Se durante l'anno sono state trattenute piu' imposte del dovuto, il conguaglio genera un credito a favore del dipendente, che si traduce in un netto di dicembre piu' alto del solito. Al contrario, se le ritenute mensili sono state insufficienti, il conguaglio produce un debito, e il netto di dicembre risulta inferiore. In casi estremi, il debito puo' superare il netto del mese e viene recuperato nei mesi successivi. Questo meccanismo spiega perche' la busta paga di dicembre puo' riservare sorprese, sia in positivo che in negativo.
Esempio di busta paga: le voci nel dettaglio
Per comprendere concretamente come si arriva dal lordo al netto, vediamo un esempio pratico basato su una RAL di 30.000 euro distribuita su 13 mensilita'. I valori sono indicativi e si riferiscono a un mese ordinario (da marzo a novembre, quando tutte le trattenute sono attive).
| Voce | Importo |
|---|---|
| Retribuzione lorda mensile | 2.307,69 € |
| Contributi INPS (9,19%) | -212,08 € |
| Imponibile fiscale | 2.095,61 € |
| IRPEF lorda | ~397 € |
| Detrazioni lavoro dipendente | ~130 € |
| IRPEF netta | ~267 € |
| Addizionale regionale | ~25 € |
| Addizionale comunale | ~14 € |
| Trattamento integrativo | 0 € |
| NETTO IN BUSTA | ~1.789 € |
Partendo dalla retribuzione lorda mensile di 2.307,69 euro (30.000 / 13), la prima trattenuta sono i contributi INPS a carico del lavoratore, pari al 9,19%, che ammontano a 212,08 euro. Questa quota finanzia la pensione futura e le prestazioni previdenziali (malattia, maternita', disoccupazione). L'imponibile fiscale che ne risulta e' di 2.095,61 euro.
Su questo imponibile si calcola l'IRPEF lorda, applicando le aliquote per scaglioni vigenti: 23% fino a 28.000 euro e 35% da 28.000 a 50.000 euro. Per una RAL di 30.000 euro, l'imponibile annuo (al netto dei contributi INPS) rientra prevalentemente nel primo scaglione, con l'IRPEF lorda mensile che si aggira intorno ai 397 euro.

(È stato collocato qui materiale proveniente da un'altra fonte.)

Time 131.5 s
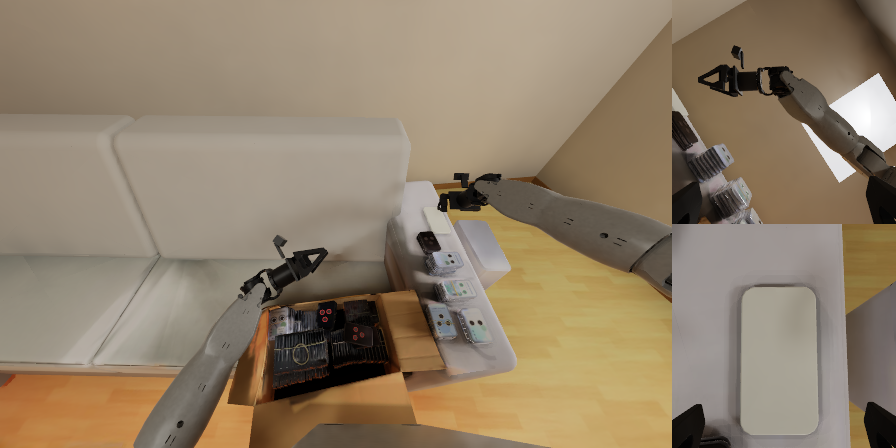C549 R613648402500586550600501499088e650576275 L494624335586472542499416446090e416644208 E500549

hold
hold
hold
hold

Le detrazioni per lavoro dipendente riducono l'imposta lorda. Per redditi compresi tra 15.000 e 28.000 euro, la detrazione annua e' di 1.910 euro maggiorata di un importo decrescente fino a 28.000 euro. Nel nostro esempio, la detrazione mensile e' di circa 130 euro, portando l'IRPEF netta a circa 267 euro.
Si aggiungono poi le addizionali: quella regionale (circa 25 euro/mese, in base alla regione di residenza) e quella comunale (circa 14 euro/mese, variabile per comune). Il trattamento integrativo (ex bonus Renzi) non spetta per redditi sopra i 28.000 euro lordi, come in questo caso, e quindi risulta pari a zero.

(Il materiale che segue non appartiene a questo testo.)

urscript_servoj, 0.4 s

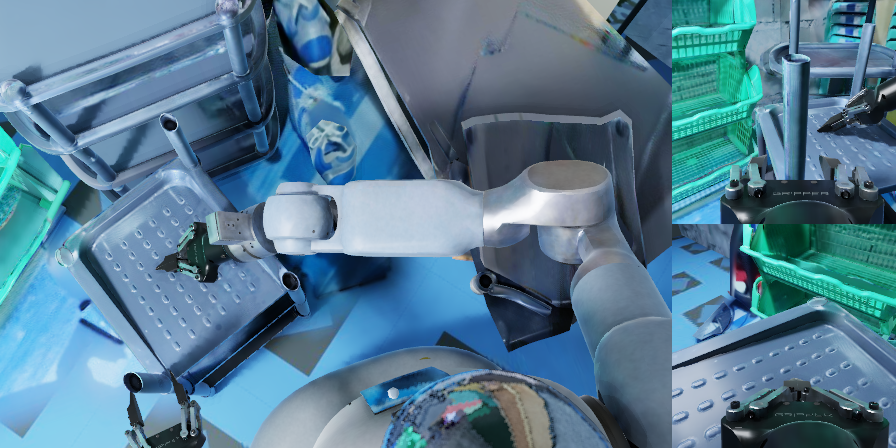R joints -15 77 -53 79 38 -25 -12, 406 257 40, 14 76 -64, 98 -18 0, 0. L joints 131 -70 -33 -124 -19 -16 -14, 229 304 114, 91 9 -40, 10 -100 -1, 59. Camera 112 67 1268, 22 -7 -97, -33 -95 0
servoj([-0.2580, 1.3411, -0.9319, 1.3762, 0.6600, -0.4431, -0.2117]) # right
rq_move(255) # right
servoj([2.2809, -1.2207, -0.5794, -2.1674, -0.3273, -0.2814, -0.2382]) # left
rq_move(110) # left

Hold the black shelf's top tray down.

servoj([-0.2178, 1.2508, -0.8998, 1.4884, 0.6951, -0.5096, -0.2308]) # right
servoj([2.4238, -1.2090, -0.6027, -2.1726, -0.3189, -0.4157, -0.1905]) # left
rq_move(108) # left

Il risultato finale e' un netto in busta di circa 1.789 euro. Questo valore puo' variare sensibilmente in base alla regione e al comune di residenza: ad esempio, un lavoratore in Lombardia con addizionale regionale all'1,23% avra' un netto diverso rispetto a uno residente nel Lazio dove l'aliquota regionale arriva al 3,33% per la stessa fascia di reddito. Anche l'addizionale comunale varia notevolmente: si va dallo 0% di alcuni piccoli comuni allo 0,9% dei comuni con le aliquote piu' elevate.